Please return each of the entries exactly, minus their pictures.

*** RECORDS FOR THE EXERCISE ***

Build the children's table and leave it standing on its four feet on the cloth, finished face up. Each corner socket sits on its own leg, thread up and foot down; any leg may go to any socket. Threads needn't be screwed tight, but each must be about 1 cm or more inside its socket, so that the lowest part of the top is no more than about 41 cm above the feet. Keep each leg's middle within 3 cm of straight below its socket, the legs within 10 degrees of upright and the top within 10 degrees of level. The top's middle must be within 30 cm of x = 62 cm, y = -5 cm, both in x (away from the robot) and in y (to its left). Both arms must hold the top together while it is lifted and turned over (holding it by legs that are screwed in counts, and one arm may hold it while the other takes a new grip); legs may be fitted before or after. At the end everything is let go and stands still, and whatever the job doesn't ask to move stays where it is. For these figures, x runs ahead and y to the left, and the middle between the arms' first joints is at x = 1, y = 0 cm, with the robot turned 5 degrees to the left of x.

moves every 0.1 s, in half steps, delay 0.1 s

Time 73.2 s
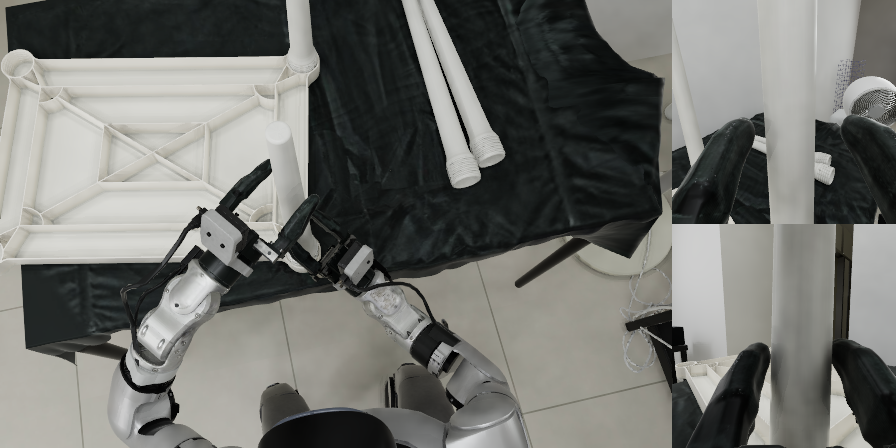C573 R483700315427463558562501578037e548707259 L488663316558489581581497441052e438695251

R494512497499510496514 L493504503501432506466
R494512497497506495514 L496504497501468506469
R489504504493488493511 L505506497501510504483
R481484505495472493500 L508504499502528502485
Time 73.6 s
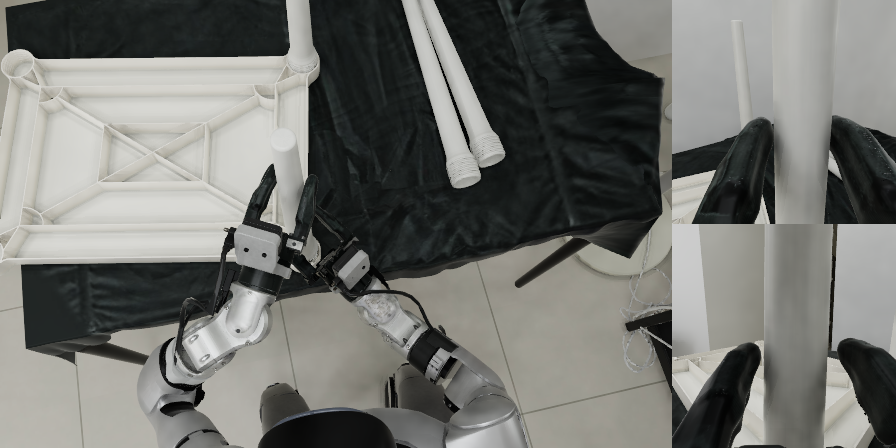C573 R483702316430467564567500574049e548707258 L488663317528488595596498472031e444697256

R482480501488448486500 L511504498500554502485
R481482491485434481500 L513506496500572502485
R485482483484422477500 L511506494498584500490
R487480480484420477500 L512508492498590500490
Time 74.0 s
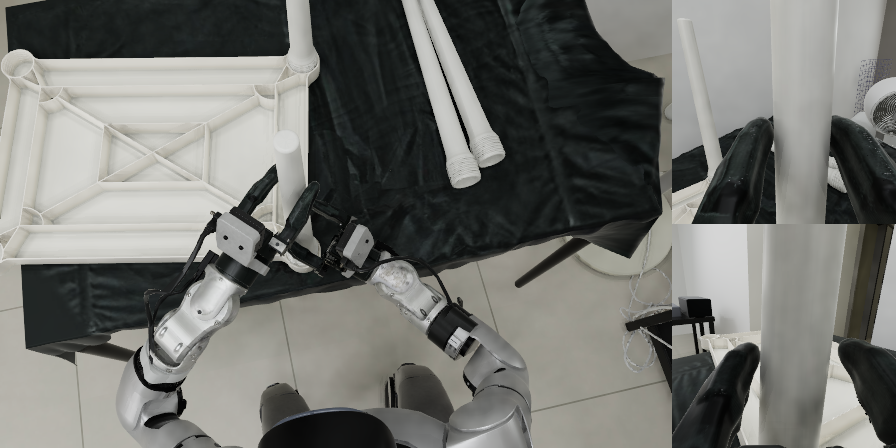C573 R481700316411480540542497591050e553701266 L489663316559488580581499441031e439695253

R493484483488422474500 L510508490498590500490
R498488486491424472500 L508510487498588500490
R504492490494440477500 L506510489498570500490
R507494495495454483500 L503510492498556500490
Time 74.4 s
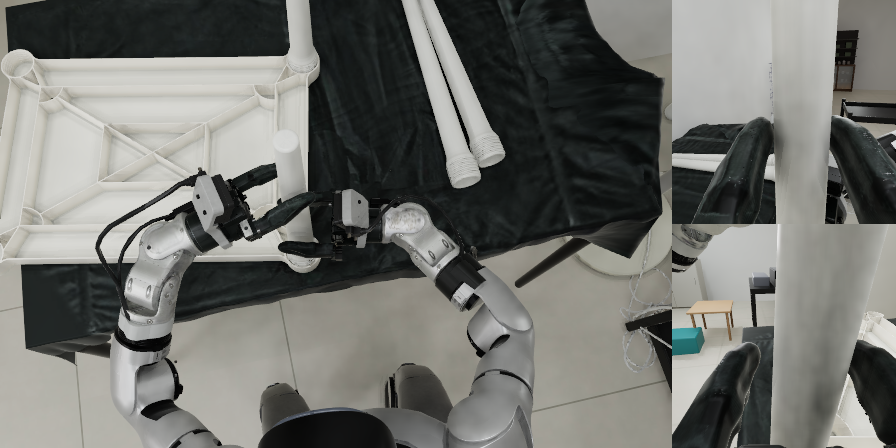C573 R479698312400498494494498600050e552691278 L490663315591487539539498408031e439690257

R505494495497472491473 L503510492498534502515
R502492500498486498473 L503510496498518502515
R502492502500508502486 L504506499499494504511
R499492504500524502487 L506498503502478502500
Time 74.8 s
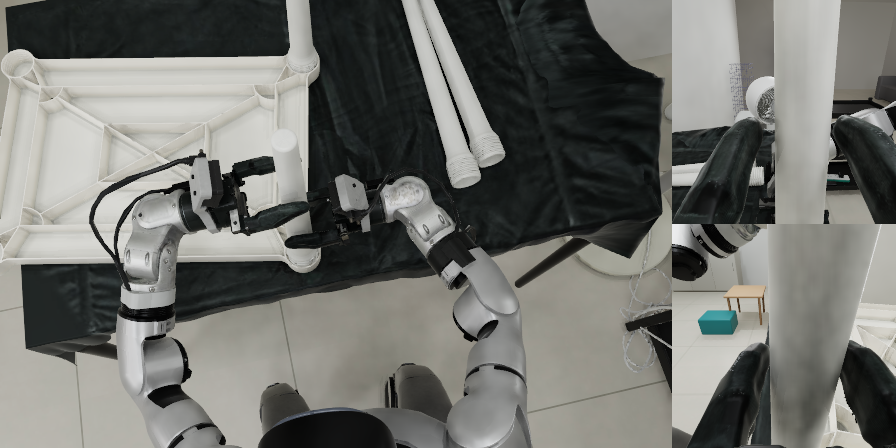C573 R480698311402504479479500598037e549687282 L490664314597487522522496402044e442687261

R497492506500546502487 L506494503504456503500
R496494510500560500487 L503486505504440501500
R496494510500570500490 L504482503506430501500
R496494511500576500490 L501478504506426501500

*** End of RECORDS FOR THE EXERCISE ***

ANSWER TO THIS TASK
Build the children's table and leave it standing on its four feet on the cloth, finished face up. Each corner socket sits on its own leg, thread up and foot down; any leg may go to any socket. Threads needn't be screwed tight, but each must be about 1 cm or more inside its socket, so that the lowest part of the top is no more than about 41 cm above the feet. Keep each leg's middle within 3 cm of straight below its socket, the legs within 10 degrees of upright and the top within 10 degrees of level. The top's middle must be within 30 cm of x = 62 cm, y = -5 cm, both in x (away from the robot) and in y (to its left). Both arms must hold the top together while it is lifted and turned over (holding it by legs that are screwed in counts, and one arm may hold it while the other takes a new grip); legs may be fitted before or after. At the end everything is let go and stands still, and whatever the job doesn't ask to move stays where it is. For these figures, x runs ahead and y to the left, and the middle between the arms' first joints is at x = 1, y = 0 cm, with the robot turned 5 degrees to the left of x.

moves every 0.1 s, in half steps, delay 0.1 s

Time 73.2 s
C573 R483700315427463558562501578037e548707259 L488663316558489581581497441052e438695251

R494512497499510496514 L493504503501432506466
R494512497497506495514 L496504497501468506469
R489504504493488493511 L505506497501510504483
R481484505495472493500 L508504499502528502485
Time 73.6 s
C573 R483702316430467564567500574049e548707258 L488663317528488595596498472031e444697256

R482480501488448486500 L511504498500554502485
R481482491485434481500 L513506496500572502485
R485482483484422477500 L511506494498584500490
R487480480484420477500 L512508492498590500490
Time 74.0 s
C573 R481700316411480540542497591050e553701266 L489663316559488580581499441031e439695253

R493484483488422474500 L510508490498590500490
R498488486491424472500 L508510487498588500490
R504492490494440477500 L506510489498570500490
R507494495495454483500 L503510492498556500490
Time 74.4 s
C573 R479698312400498494494498600050e552691278 L490663315591487539539498408031e439690257

R505494495497472491473 L503510492498534502515
R502492500498486498473 L503510496498518502515
R502492502500508502486 L504506499499494504511
R499492504500524502487 L506498503502478502500
Time 74.8 s
C573 R480698311402504479479500598037e549687282 L490664314597487522522496402044e442687261

R497492506500546502487 L506494503504456503500
R496494510500560500487 L503486505504440501500
R496494510500570500490 L504482503506430501500
R496494511500576500490 L501478504506426501500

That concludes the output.